La mission y fait le constat, en raison du changement climatique et des activités humaines, d'une augmentation de la fréquence et de l’intensité des sécheresses et des précipitations extrêmes, associée à une dégradation réelle des écosystèmes régulateurs du cycle de l’eau. La sécheresse exceptionnelle de l’été 2022 et à l’inverse, les inondations qui ont récemment touché le Nord-Pas-de-Calais en sont des illustrations flagrantes.
Tous les voyants sont au rouge
En France métropolitaine, la quantité d’eau renouvelable disponible – celle qui peut être utilisée pour satisfaire les besoins humains sans compromettre la situation future – "a baissé de 14% entre la période 1990-2001 et la période 2002-2018, passant de 229 milliards de mètres cube (m3) à 197 milliards". Et toutes les études prospectives laissent penser que la situation ira en s’aggravant dans les décennies à venir, s’alarme Yannick Haury, alors que plus de 110 bassins versants connaissent déjà des tensions structurelles. Ainsi, selon l’étude Explore 2070 du BRGM, d’ici 2050, les précipitations devraient baisser de 16 à 23% et le débit moyen annuel des cours d’eau devrait diminuer de 10 à 40%. En ce qui concerne les eaux souterraines, la piézométrie devrait diminuer d’une façon quasi générale avec une baisse de la recharge comprise entre 10 et 25%.
Tous les territoires ne sont toutefois pas logés à la même enseigne, et deux zones seront plus particulièrement touchées : le bassin versant de la Loire avec une baisse de la recharge comprise entre 25 et 30% sur la moitié de sa superficie et surtout le sud-ouest de la France avec des baisses comprises entre 30 et 50%, voire davantage.
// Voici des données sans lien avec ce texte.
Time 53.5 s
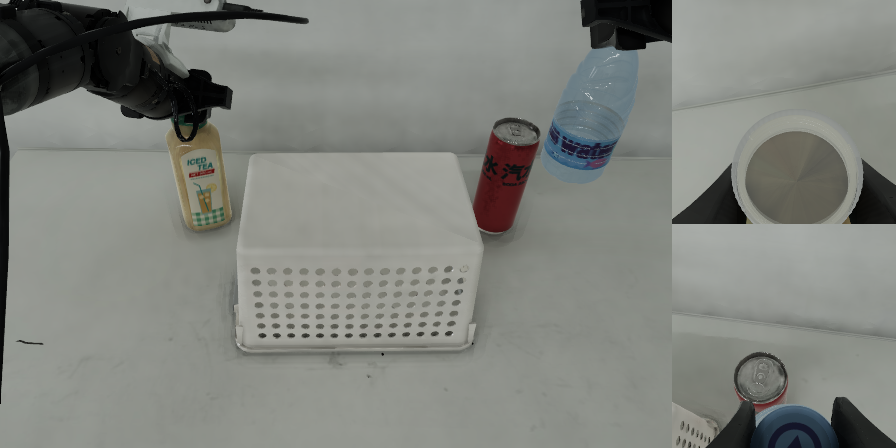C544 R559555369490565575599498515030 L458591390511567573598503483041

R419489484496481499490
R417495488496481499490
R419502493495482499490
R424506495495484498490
Les baisses des débits d’étiage, débit minimal d’un fleuve, seront par ailleurs "plus sévères, plus longues et plus précoces", avec des débits estivaux réduits de 30 à 60%. Le Rhône, qui alimente une partie significative du parc nucléaire français comme de nombreuses productions agricoles, "pourrait subir une baisse du débit minimum jusqu’à -50 % à l’horizon de 2100". Et pour la Seine, les modélisations anticipent une baisse moyenne annuelle comprise "entre 10 et 50%". Les retenues d’eau générées par les barrages hydroélectriques vont donc jouer "un rôle croissant en matière de soutien à l’étiage", note le rapport.
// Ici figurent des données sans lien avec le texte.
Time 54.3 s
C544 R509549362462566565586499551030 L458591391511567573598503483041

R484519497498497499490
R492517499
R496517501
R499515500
De nombreux cours d’eau restent par ailleurs marqués par une présence préoccupante de nitrates, pesticides, etc., que le changement climatique vient également aggraver en les concentrant. Près de 56 % des masses d’eau de surface et 33 % des masses d’eau souterraines n’étaient pas en bon état au sens de la directive cadre sur l’eau (DCE) en 2019. Selon le BRGM, 43,3% des masses d’eau de surface sont affectées par des pollutions diffuses et plus de 25% par des pollutions ponctuelles.
Renforcer la connaissance
Environ 32 milliards de m3 sont prélevés chaque année pour les activités humaines. Inondations, pertes d’exploitation, réduction de production de l’énergie, ruptures d’approvisionnement en eau, etc., les risques sont multiples. C’est pourquoi le rapport propose d’engager une réflexion avec les assureurs sur la prise en charge des pertes d’exploitation liées aux restrictions d’eau par les arrêtés préfectoraux. Le régime d’indemnisation des catastrophes naturelles - réformé en 2021 par la "loi Baudu" - reste en outre perfectible et les plans de prévention des risques d’inondation (PPRI) dans les communes touchées par ces phénomènes doivent également être "développés et renforcés", pointe la mission.
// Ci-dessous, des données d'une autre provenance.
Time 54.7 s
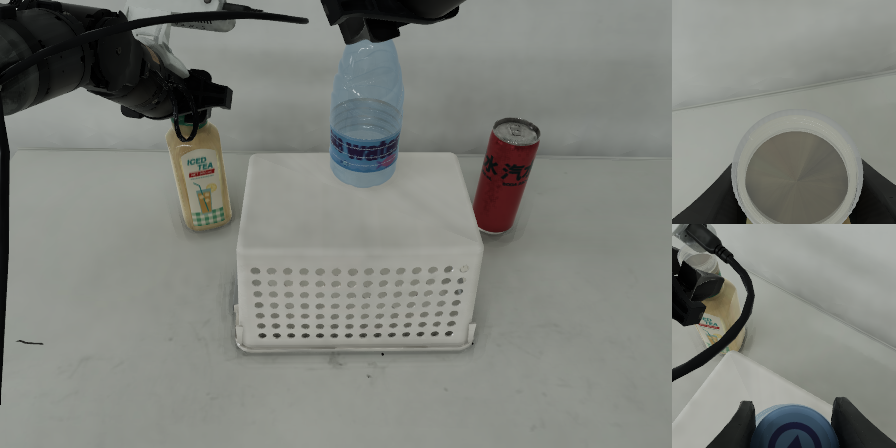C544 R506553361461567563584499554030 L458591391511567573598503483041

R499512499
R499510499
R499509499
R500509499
Selon les corapporteurs, il est également essentiel de connaître plus précisément, sur chaque territoire, et en "temps réel" les prélèvements et le niveau des cours d’eau et des nappes phréatiques. A cet égard, le rapport préconise d’abaisser le seuil de déclaration des prélèvements à 1.000 m3 par an et d’imposer le télérelevé pour tous les prélèvements soumis à autorisation. Il convient de "faire respecter la loi en matière d’installation de compteurs individuels dans les copropriétés neuves et encourager leur adoption dans toutes les copropriétés pour favoriser la sobriété hydrique et la mise en place éventuelle de systèmes de tarification progressive", note-t-il.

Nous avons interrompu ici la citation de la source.